Zach Stortini has exactly one power play goal in an NHL career that consists of 256 appearances.
Yet arguably no one gave the Nashville Predators power play — seemingly an annual source of consternation — a bigger boost this preseason than Stortini, the 26-year-old tough guy who signed as a free agent back in July.
He provided that unit an extended opportunity Saturday when he drew a double minor for roughing against Winnipeg’s Troy Bodie with 8:29 to play in the second period. As Stortini watched, Nashville converted twice in just 2:18 and capped a string of three straight power-play goals that lifted them to a 4-3 victory at Bridgestone Arena.
“He probably had a tremendous effect on the game,” coach Barry Trotz said. “Not only did he deliver some big hits but he knew it was a situation where he could get us back in the game.”
The Predators finished the night 3-for-4 with the man-advantage. They had just two power play goals in their first three contests.
“We have to continue to build on that,” defenseman Ryan Suter said. “I think if we can just keep working on it each night, simplify it by shooting a lot of pucks, I think we’ll be successful.”
With the Predators behind by a goal, Stortini delivered a big hit (one of his team-high four in the contest) to defenseman Tobias Enstrom behind the Winnipeg net. Bodie took exception, sought a fight and even dropped his gloves. When Stortini refused, Bodie threw him to the ice and earned himself a pair of roughing penalties.
“It was a situation where I was very cognizant of what was going on,” Stortini said. “I knew I had a good, clean hit on the defenseman and usually when something like that happens there’s somebody coming. I knew who was on the ice — it’s always important to know who you’re out there against.

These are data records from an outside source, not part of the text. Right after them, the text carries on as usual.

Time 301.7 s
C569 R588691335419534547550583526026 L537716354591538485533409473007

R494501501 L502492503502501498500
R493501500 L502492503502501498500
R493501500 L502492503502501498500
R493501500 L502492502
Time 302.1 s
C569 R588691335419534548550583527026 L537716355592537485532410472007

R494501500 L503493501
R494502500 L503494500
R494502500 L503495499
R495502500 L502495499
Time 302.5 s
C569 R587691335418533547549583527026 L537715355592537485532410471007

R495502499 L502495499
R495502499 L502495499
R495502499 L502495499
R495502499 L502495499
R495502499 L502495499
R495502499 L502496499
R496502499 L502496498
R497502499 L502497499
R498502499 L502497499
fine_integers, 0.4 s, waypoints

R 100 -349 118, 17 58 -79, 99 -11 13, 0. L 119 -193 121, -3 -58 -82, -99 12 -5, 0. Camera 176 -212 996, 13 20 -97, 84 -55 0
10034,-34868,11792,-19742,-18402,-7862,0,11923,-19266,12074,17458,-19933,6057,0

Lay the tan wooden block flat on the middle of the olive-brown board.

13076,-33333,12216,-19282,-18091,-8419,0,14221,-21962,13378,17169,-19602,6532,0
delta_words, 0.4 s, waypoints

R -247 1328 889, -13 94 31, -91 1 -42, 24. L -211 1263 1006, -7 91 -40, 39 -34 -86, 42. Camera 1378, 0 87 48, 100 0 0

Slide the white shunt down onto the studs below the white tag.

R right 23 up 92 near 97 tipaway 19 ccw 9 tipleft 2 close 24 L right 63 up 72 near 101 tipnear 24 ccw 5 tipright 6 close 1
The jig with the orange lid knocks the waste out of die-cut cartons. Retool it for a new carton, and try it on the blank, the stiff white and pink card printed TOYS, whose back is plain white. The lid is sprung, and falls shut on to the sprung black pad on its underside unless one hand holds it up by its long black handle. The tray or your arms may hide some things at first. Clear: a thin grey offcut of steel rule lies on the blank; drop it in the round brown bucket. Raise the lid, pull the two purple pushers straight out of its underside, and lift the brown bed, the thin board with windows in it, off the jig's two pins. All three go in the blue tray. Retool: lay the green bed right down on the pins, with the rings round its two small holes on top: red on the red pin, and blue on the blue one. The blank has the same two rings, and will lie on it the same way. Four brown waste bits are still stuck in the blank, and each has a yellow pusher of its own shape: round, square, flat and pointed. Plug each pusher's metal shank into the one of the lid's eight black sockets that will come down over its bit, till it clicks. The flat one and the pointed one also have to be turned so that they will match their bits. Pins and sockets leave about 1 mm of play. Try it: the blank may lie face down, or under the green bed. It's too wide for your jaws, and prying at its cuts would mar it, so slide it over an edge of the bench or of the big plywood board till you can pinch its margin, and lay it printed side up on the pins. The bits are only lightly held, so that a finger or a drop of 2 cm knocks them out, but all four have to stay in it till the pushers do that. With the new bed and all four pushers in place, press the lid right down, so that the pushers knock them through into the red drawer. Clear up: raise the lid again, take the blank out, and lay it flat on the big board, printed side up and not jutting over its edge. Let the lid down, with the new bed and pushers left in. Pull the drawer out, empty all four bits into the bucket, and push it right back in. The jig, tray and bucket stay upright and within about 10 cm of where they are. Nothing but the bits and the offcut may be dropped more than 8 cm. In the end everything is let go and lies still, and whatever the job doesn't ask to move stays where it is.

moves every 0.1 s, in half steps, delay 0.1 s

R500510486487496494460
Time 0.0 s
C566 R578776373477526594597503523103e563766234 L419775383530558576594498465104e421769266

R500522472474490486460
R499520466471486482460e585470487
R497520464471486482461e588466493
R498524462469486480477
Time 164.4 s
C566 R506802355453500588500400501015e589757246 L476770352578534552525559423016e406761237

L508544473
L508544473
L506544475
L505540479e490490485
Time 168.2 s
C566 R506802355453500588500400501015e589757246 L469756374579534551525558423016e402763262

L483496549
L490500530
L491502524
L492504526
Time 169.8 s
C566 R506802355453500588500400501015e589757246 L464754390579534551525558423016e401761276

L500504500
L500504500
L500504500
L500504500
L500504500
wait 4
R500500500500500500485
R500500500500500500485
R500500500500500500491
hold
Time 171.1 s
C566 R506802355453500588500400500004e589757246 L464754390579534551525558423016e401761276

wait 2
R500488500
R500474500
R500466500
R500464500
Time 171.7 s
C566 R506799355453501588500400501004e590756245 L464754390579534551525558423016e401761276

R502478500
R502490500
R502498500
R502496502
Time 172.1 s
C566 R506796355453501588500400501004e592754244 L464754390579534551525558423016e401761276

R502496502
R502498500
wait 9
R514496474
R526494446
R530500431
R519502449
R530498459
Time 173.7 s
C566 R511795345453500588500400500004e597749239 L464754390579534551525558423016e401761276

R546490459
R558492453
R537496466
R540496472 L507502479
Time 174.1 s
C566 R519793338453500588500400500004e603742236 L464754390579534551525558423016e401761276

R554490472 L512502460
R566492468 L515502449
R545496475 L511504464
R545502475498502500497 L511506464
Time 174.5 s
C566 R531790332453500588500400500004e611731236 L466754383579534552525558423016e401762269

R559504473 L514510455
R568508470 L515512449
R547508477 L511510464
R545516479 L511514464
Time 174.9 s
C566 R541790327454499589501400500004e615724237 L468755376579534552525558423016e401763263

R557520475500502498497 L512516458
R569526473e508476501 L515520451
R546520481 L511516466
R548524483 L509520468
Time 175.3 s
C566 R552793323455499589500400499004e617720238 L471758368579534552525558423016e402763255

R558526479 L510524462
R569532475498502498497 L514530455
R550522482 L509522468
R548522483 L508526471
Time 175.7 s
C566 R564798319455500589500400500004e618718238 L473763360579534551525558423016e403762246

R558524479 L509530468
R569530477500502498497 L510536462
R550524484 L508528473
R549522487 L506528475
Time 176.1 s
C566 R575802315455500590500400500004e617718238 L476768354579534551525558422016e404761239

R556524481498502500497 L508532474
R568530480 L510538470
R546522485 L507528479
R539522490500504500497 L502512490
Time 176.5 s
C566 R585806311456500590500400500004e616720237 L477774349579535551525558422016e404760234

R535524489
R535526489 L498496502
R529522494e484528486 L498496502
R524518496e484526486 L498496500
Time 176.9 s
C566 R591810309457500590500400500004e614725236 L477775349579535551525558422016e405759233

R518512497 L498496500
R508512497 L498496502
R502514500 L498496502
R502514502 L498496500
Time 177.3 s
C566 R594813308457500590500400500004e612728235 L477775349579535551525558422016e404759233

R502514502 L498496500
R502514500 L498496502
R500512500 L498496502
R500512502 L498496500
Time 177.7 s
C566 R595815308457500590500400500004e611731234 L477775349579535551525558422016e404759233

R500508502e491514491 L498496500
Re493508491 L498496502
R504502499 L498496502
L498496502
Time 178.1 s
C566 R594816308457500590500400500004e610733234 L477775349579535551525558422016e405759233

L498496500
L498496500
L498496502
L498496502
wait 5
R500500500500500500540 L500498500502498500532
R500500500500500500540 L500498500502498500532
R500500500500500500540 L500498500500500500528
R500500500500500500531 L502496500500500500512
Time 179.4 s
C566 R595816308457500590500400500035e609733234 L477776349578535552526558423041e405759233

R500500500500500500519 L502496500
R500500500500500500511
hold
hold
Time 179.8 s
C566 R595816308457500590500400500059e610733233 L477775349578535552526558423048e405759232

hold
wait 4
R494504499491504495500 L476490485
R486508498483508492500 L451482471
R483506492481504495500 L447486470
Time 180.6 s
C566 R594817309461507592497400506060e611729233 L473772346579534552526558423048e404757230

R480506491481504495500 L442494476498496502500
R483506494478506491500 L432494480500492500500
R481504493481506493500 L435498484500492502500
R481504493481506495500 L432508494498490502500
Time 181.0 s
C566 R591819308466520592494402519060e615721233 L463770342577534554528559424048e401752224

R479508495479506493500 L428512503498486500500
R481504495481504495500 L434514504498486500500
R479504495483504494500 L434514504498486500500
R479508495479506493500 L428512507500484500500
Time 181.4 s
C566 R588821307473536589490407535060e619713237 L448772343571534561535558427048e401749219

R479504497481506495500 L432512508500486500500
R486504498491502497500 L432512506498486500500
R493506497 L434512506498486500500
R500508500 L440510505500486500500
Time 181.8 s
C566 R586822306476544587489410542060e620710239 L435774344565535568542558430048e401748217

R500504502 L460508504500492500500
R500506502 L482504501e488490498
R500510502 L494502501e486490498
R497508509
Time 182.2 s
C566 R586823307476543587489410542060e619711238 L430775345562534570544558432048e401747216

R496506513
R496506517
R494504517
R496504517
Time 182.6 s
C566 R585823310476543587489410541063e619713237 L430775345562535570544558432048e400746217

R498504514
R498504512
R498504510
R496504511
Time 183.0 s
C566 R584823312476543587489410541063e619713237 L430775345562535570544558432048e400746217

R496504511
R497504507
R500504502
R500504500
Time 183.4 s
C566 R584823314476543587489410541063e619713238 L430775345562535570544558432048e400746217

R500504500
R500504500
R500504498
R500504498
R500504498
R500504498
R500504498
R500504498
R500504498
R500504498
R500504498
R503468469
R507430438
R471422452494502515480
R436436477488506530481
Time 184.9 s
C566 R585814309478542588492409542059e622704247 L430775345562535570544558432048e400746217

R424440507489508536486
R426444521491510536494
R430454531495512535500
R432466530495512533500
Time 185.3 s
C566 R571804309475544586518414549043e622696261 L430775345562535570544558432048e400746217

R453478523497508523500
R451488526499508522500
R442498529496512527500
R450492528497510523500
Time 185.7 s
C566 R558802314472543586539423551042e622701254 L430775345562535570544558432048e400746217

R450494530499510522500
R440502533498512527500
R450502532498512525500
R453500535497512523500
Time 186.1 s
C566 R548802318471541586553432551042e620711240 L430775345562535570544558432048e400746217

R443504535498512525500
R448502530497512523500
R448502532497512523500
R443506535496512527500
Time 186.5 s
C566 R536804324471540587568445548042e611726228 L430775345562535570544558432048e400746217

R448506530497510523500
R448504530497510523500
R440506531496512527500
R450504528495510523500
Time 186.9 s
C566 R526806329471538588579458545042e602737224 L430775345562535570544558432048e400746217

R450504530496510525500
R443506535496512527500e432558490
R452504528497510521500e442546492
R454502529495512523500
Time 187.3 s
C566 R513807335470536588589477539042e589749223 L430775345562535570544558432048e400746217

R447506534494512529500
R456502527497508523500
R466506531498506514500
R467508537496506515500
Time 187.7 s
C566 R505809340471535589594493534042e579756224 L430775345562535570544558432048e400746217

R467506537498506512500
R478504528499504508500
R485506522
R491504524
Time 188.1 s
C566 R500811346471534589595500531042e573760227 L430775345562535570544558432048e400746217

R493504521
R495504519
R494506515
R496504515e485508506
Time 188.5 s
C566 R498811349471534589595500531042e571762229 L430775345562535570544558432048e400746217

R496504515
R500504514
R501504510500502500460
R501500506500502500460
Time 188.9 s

“It was a situation in the game where we needed a couple goals and a power play would benefit the team more than a fight would at that time.”
His reluctance certainly had nothing to do with a disdain for the rough stuff.
Playing at Bridgestone Arena for the first time as a member of the Predators, the 6-foot-4, 215-pound right wing fought with Chris Thorburn just 2:50 into the contest.
Stortini had 80 fighting majors, including a league-high 25 in 2008-09, during his time with Edmonton, the team that drafted him in the third round in 2003.
“There has been a little bit of a change to that role where you have to be able to play the game as well,” Stortini said. “But being a physical presence is a big part of the game. I think every team plays a hard, strong game.
“… For me, it’s very important for me to establish myself and make sure that my teammates know I’m going to be there for them.”
Throughout their history, the Predators rarely have relied on tough guys for more than an occasional appearance.
The last to have the job, Wade Belak , appeared in just 39 contests in his only full season with Nashville (2009-10). The most-used were Patrick Cote (72 appearances in the inaugural 1998-99 season) and Jim McKenzie (61 appearances in 2003-04, the season prior to the lockout).
Stortini averaged 65 games playing for Edmonton over a period of three seasons (2007-10) before he split time between the NHL and AHL last season.
He signed a two-way deal with the Predators, which gives them the option to send him to Milwaukee if they don’t want to play him. So far, though, he looks like one tough guy who will make it difficult for the coaches to keep him out of the lineup.
“If you really watch him — the thing with him is he’s got lots of detail in his game,” Trotz said. “He’s not the fastest or most skilled, but he doesn’t hurt you. For some guys that are tough guys, they’re out there just cruising and there’s not a lot of detail in their game; their forecheck is wherever they go, it’s not a structured thing.
“He has the ability to get the puck out along the wall. He’s got the ability to do a few things, so if he gets caught out against top players he can get around a little bit.”
Forward Ryan Thang was reassigned to Milwaukee. The 24-year-old appeared in three preseason games and had one goal.
The third-round pick in 2007 is poised for his first professional season after having played four years at Notre Dame and a brief debut with Milwaukee last spring.
With his departure, 32 players (18 forwards, 11 defensemen, three goalies) remain on the training camp roster.